发布于 2024-08-21 18:12:52 字数 744 浏览 4 评论 0原文

此查询:

select *
from op.tag
where tag = 'fussball'

返回标签列值为“fußball”的结果。列“tag”定义为 nvarchar(150)。

虽然我知道它们是语法上相似的单词,但有人可以解释和捍卫这种行为吗?我认为它与相同的排序规则设置相关,这些设置允许您更改列/表的区分大小写,但谁会想要这种行为?当由于违反约束而存在另一个值时,列上的唯一约束也会导致一个值的插入失败。我该如何关闭此功能?

后续加分问题。解释为什么这个查询不返回任何行:

select 1 
where 'fußball' = 'fussball'

额外问题(答案?):@ScottCher 私下向我指出,这是由于字符串文字“fussball”被视为 varchar。

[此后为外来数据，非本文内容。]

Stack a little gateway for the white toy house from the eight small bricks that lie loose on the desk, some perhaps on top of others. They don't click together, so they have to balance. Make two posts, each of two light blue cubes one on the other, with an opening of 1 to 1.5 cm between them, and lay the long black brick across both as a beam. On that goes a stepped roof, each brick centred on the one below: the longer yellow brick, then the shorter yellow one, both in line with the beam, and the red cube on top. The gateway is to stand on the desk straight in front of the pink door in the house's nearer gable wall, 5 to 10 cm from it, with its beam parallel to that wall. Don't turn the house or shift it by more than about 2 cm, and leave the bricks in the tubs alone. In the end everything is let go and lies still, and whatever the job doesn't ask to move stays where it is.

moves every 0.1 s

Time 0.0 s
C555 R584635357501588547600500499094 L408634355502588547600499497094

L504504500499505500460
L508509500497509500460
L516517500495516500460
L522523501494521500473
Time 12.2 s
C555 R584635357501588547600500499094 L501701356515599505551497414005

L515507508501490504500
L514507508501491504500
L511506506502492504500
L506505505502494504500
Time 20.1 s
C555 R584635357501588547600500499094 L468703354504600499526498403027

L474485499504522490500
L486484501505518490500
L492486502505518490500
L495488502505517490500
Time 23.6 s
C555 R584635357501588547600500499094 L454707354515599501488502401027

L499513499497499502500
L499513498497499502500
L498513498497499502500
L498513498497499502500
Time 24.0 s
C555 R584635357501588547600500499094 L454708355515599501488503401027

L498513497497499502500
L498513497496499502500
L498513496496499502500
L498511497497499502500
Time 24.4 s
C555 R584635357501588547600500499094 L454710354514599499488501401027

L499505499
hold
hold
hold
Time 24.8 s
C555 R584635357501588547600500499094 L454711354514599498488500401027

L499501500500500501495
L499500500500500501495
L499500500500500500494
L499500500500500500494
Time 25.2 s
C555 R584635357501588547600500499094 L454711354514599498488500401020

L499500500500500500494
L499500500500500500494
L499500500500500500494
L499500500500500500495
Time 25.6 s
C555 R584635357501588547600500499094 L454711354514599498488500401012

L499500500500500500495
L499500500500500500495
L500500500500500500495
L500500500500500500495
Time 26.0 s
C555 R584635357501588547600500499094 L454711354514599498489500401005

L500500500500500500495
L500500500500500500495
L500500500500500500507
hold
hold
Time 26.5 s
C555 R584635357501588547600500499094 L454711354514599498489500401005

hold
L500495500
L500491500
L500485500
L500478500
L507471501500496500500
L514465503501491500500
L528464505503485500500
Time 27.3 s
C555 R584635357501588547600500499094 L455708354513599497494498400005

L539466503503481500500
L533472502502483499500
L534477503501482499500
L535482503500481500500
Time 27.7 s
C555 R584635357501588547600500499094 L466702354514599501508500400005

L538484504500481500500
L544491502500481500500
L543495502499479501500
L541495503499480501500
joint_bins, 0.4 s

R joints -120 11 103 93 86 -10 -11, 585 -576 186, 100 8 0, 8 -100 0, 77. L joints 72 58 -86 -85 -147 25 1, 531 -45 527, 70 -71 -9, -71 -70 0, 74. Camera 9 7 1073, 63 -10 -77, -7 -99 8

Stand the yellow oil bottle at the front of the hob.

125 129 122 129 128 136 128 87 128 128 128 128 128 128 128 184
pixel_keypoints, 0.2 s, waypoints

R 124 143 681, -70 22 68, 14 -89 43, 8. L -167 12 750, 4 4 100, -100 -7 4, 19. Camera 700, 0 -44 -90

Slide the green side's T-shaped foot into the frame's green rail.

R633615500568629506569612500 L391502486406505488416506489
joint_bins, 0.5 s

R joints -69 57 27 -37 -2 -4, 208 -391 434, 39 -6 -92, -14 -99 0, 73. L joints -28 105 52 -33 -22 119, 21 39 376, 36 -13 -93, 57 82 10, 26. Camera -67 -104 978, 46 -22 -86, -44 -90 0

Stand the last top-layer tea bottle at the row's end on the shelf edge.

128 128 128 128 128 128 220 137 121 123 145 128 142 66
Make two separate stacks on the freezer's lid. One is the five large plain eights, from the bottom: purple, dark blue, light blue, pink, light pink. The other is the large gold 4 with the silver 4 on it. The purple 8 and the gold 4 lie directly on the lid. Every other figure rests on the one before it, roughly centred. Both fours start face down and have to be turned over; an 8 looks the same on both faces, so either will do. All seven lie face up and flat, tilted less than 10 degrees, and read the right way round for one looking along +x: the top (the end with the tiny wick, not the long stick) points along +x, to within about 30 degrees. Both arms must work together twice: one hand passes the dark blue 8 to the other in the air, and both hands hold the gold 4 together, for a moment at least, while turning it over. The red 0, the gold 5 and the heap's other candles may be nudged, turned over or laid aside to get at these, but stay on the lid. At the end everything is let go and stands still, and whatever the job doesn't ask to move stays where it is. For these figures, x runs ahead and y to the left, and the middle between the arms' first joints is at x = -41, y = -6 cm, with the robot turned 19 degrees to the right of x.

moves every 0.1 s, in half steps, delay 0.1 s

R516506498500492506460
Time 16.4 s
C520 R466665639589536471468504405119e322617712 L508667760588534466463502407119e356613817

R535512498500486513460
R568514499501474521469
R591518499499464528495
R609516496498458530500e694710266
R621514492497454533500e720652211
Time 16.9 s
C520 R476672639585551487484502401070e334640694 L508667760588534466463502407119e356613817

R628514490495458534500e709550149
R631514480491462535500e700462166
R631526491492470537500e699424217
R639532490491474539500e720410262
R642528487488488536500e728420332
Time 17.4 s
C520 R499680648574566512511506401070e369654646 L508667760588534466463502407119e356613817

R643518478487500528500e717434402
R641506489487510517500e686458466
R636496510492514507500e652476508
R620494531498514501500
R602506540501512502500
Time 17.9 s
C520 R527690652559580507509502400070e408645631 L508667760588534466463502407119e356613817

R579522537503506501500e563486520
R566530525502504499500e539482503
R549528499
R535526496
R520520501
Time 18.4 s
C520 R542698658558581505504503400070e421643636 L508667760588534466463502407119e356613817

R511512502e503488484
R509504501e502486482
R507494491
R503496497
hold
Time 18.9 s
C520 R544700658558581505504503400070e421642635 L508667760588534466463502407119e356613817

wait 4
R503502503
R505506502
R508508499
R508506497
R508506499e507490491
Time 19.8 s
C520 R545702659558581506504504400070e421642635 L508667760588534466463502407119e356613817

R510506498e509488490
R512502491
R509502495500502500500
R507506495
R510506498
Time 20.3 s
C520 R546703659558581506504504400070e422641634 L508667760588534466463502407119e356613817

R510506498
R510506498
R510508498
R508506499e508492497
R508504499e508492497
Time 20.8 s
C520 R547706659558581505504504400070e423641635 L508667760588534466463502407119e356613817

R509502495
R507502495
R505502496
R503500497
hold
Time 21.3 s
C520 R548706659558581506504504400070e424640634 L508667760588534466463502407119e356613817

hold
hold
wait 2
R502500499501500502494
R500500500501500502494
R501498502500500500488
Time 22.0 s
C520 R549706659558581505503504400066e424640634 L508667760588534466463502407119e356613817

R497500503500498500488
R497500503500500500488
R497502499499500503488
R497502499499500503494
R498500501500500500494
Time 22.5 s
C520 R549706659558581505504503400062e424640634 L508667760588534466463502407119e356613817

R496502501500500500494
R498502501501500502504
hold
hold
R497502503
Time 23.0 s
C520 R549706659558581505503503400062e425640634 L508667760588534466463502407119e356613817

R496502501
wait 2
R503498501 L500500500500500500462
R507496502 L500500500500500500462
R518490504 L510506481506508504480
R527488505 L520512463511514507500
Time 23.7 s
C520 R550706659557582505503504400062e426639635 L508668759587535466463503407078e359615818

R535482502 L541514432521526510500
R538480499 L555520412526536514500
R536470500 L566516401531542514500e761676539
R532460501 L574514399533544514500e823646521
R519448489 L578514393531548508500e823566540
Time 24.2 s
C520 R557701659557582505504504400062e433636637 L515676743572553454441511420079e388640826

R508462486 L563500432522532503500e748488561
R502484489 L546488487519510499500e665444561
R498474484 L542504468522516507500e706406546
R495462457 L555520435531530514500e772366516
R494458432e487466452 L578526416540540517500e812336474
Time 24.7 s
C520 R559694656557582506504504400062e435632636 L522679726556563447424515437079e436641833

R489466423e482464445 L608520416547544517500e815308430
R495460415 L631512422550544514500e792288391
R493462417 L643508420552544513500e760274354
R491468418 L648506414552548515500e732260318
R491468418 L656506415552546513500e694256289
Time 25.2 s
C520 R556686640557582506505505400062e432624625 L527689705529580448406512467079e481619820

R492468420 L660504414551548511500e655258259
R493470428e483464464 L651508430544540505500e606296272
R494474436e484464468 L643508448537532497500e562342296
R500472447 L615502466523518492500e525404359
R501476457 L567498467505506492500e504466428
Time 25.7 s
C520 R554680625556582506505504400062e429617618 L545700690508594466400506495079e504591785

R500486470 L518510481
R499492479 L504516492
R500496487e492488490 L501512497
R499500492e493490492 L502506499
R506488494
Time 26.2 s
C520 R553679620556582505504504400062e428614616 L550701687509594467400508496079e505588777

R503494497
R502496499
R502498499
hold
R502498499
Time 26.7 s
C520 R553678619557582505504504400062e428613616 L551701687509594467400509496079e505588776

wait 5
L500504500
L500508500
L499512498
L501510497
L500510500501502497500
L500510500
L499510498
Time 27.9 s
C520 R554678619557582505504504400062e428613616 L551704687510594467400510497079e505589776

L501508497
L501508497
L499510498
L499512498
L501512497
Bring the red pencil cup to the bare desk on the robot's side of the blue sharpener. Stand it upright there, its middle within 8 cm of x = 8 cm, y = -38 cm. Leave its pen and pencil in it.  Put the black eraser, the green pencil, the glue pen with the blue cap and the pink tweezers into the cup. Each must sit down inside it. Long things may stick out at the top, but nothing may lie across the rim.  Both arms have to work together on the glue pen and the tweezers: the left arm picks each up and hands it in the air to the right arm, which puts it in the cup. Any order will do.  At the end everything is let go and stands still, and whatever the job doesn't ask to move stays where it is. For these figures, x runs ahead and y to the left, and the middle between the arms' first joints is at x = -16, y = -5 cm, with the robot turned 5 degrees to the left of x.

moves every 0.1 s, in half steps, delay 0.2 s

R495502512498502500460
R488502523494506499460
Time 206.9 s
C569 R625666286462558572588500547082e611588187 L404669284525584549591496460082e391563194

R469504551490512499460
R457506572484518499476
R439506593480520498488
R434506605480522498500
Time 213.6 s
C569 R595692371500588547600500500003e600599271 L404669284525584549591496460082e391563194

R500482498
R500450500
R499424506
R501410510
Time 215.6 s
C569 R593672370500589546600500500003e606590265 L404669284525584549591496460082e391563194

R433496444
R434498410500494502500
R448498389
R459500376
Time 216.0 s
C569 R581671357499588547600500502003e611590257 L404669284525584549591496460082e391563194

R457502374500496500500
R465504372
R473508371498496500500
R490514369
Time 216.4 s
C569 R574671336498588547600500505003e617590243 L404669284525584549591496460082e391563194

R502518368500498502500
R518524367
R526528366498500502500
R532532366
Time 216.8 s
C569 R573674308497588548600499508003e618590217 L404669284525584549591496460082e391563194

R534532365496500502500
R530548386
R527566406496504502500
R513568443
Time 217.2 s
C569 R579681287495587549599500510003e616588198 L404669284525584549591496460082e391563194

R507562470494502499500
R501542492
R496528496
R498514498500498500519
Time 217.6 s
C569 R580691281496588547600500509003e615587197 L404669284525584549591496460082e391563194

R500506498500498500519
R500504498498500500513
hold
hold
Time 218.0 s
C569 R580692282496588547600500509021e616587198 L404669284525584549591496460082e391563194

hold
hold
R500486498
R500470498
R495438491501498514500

此查询确实返回结果:

select 1 
where 'fußball' = cast('fussball' as nvarchar)

但话又说回来,这个查询没有返回结果:

select 1 
where cast('fußball' as varchar) = cast('fussball' as varchar)

我很困惑。

This query:

select *
from op.tag
where tag = 'fussball'

Returns a result which has a tag column value of "fußball". Column "tag" is defined as nvarchar(150).

While I understand they are similar words grammatically, can anyone explain and defend this behavior? I assume it is related to the same collation settings which allow you to change case sensitivity on a column/table, but who would want this behavior? A unique constraint on the column also causes failure on inserts of one value when the other exists due to a constraint violation. How do I turn this off?

Follow-up bonus point question. Explain why this query does not return any rows:

select 1 
where 'fußball' = 'fussball'

Bonus question (answer?): @ScottCher pointed out to me privately that this is due to the string literal "fussball" being treated as a varchar. This query DOES return a result:

select 1 
where 'fußball' = cast('fussball' as nvarchar)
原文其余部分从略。